Laboratory of Veterinary Pharmacology, College of Veterinary Medicine and Research Institute for Veterinary Science, Seoul National University, Seoul 08823, Korea.
Department of Medical Science, College of Medicine, Chungnam National University, Daejeon 35015, Korea.
J Neurosci. 2024 Oct 9;44(41):e1810232024. doi: 10.1523/JNEUROSCI.1810-23.2024.
Targeting altered expression and/or activity of GABA (γ-aminobutyric acid) transporters (GATs) provide therapeutic benefit for age-related impairments, including cognitive dysfunction. However, the mechanisms underlying the transcriptional regulation of GATs are unknown. In the present study, we demonstrated that the stimulator of interferon genes (STING) upregulates GAT1 and GAT3 expression in the brain, which resulted in cognitive dysfunction. Genetic and pharmacological intervention of STING suppressed the expression of both GAT1 and GAT3, increased the ambient GABA concentration, and therefore, enhanced tonic GABA inhibition of principal hippocampal neurons, resulting in spatial learning and working memory deficits in mice in a type I interferon-independent manner. Stimulation of the STING→GAT pathway efficiently restored cognitive dysfunction in STING-deficient mice models. Our study uncovered for the first time that the STING signaling pathway regulates GAT expression in a cell autonomous manner and therefore could be a novel target for GABAergic cognitive deficits.
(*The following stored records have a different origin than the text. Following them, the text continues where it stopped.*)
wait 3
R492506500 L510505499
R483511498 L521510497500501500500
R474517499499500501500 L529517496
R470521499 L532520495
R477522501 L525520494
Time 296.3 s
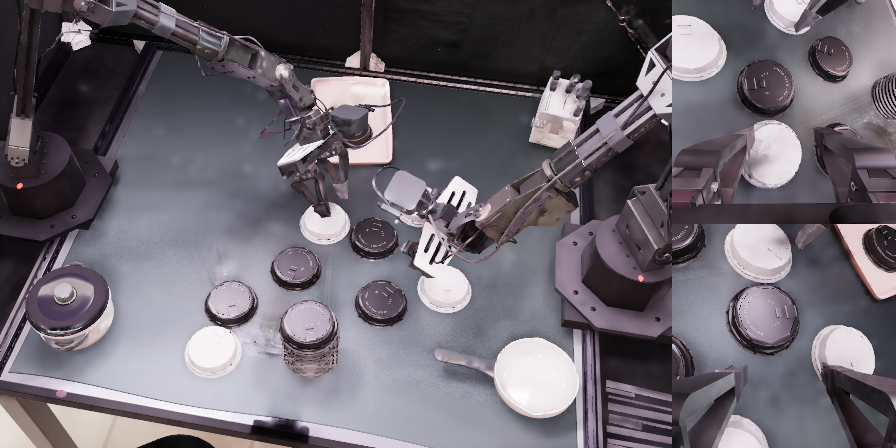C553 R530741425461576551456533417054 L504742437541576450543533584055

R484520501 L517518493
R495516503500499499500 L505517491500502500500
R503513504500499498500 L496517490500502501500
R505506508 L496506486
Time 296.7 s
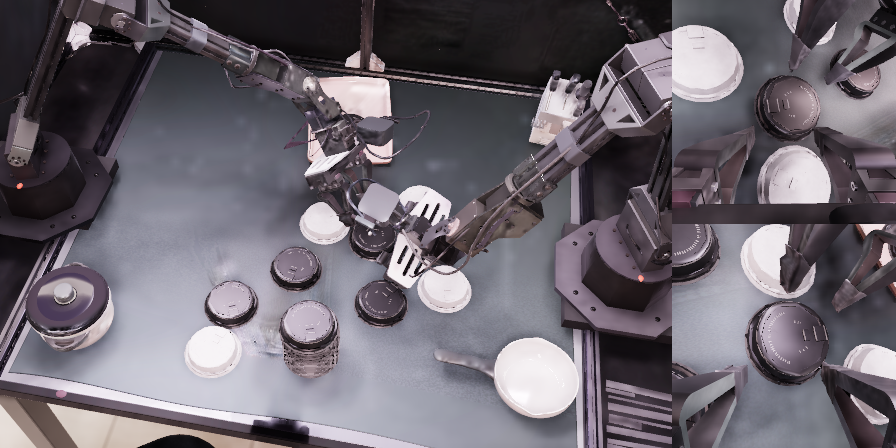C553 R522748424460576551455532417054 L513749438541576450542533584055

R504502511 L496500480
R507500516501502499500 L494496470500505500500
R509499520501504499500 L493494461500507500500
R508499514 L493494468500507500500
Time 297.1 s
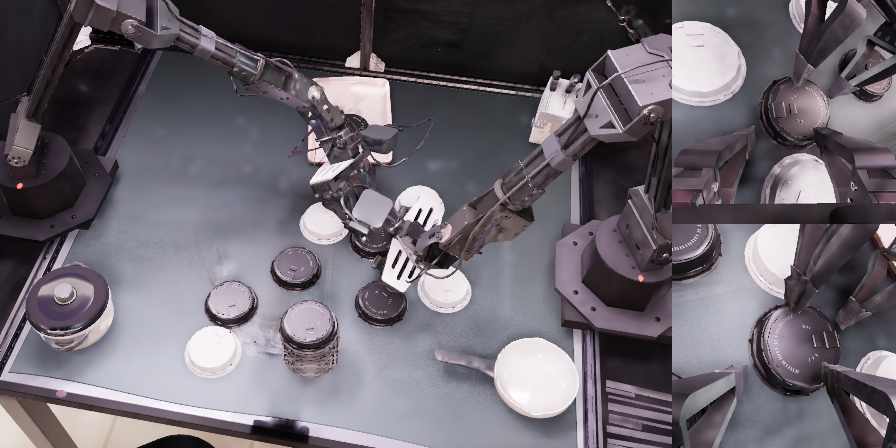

靶向改变 GABA(γ-氨基丁酸)转运体(GATs)的表达和/或活性可为与年龄相关的损伤提供治疗益处,包括认知功能障碍。然而,GATs 的转录调控机制尚不清楚。在本研究中,我们证明了干扰素基因刺激物(STING)可在上调大脑中 GAT1 和 GAT3 的表达,从而导致认知功能障碍。STING 的遗传和药理学干预抑制了 GAT1 和 GAT3 的表达,增加了周围 GABA 浓度,从而增强了海马主神经元的紧张性 GABA 抑制,导致小鼠的空间学习和工作记忆缺陷,而不依赖于 I 型干扰素。刺激 STING→GAT 途径可有效地恢复 STING 缺陷型小鼠模型的认知功能障碍。我们的研究首次揭示了 STING 信号通路以细胞自主的方式调节 GAT 的表达,因此可能成为 GABA 能认知缺陷的新靶点。